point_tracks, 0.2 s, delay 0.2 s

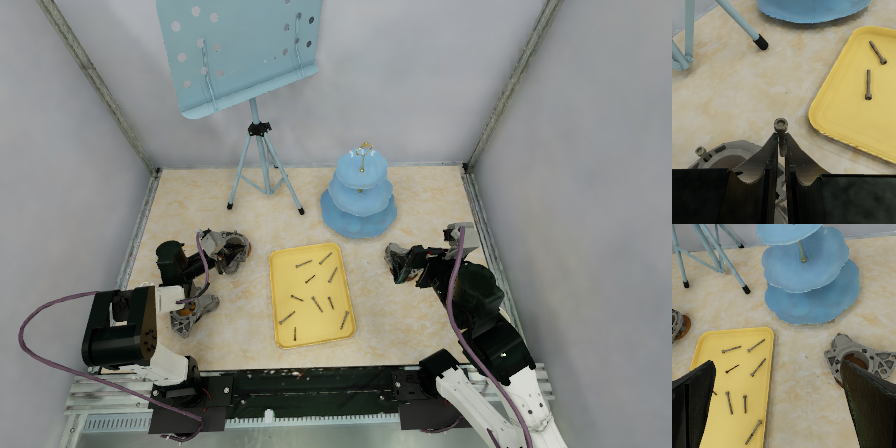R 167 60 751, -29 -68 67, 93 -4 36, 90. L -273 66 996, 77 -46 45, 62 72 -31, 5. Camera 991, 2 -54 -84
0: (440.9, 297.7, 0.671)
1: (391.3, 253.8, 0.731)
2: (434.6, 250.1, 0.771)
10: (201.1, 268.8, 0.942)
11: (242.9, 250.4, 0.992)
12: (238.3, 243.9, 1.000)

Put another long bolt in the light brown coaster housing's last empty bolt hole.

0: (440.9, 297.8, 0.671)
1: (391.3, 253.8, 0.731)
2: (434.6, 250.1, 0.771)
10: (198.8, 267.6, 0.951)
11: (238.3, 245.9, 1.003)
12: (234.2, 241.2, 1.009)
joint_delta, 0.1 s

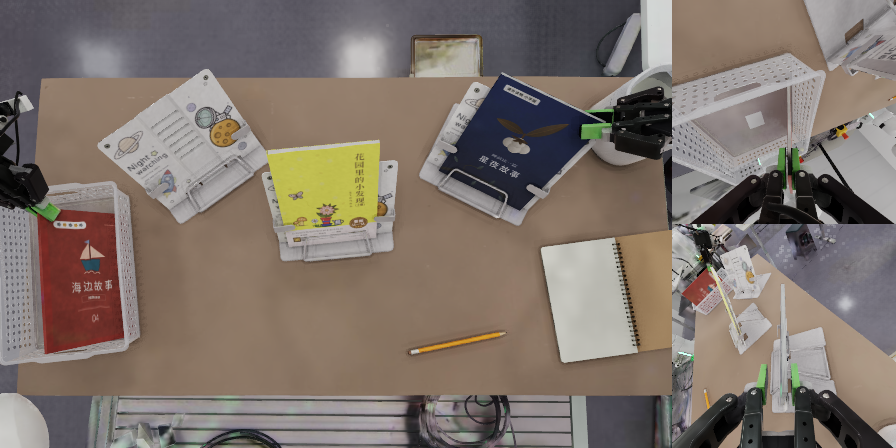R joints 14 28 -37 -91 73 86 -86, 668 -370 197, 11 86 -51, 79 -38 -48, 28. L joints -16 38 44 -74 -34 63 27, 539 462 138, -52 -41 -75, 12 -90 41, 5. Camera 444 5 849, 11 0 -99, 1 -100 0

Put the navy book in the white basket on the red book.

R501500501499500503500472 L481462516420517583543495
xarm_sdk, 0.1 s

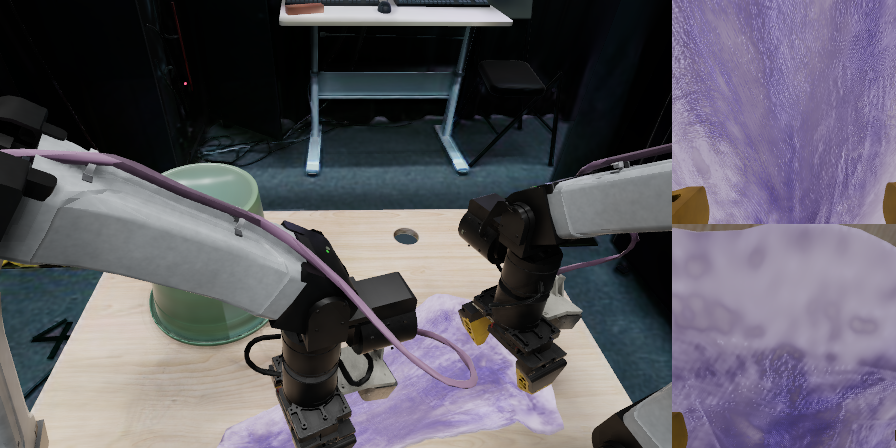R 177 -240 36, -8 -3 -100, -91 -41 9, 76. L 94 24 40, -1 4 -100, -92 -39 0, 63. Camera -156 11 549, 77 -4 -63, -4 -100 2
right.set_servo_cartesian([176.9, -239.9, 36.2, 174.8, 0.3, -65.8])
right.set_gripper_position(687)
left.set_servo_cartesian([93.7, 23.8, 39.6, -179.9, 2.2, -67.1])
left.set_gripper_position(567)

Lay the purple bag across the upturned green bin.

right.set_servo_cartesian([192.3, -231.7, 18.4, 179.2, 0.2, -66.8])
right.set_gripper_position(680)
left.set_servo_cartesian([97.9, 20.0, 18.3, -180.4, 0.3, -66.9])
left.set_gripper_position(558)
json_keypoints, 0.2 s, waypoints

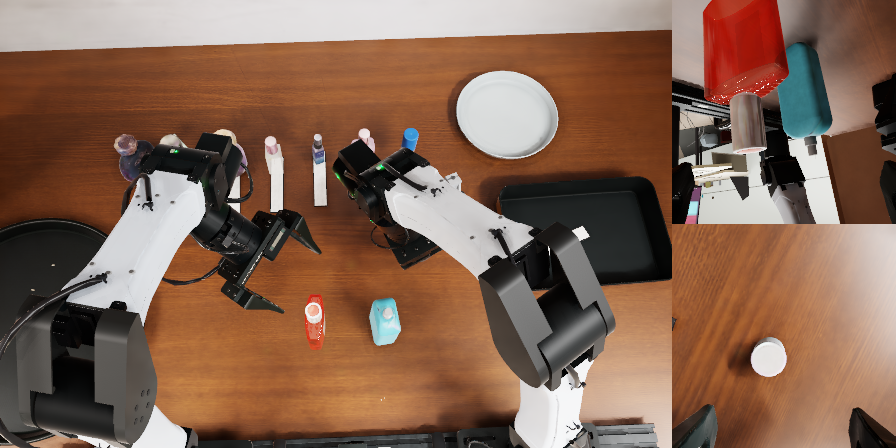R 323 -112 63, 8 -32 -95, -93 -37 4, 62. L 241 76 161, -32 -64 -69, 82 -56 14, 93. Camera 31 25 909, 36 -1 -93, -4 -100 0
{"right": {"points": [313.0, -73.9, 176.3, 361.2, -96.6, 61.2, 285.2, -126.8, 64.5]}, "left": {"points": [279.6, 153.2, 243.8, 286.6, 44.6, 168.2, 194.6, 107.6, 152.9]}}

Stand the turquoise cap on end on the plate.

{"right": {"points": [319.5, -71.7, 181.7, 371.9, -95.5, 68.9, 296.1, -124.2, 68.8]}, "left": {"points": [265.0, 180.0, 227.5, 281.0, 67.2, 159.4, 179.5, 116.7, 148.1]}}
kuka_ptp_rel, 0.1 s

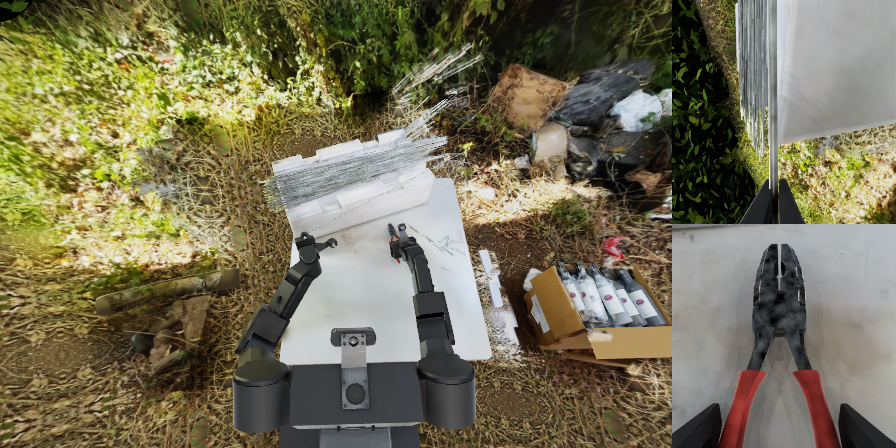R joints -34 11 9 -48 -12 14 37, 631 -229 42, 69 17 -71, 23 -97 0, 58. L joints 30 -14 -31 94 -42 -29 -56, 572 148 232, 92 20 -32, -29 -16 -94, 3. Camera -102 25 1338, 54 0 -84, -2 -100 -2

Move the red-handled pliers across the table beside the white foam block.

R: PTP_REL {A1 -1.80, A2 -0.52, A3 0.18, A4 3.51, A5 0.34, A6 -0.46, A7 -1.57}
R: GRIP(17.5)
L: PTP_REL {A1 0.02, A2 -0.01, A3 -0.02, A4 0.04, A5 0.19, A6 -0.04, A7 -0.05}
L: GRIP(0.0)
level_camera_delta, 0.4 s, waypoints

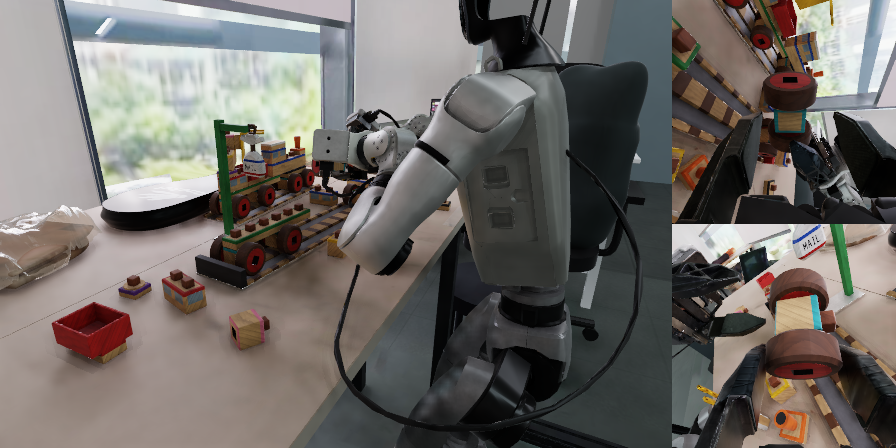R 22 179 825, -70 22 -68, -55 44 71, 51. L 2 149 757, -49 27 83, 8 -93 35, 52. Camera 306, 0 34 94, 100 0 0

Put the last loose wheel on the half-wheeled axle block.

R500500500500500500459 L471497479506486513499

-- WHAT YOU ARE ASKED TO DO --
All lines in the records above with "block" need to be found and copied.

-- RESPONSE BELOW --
Move the red-handled pliers across the table beside the white foam block.
Put the last loose wheel on the half-wheeled axle block.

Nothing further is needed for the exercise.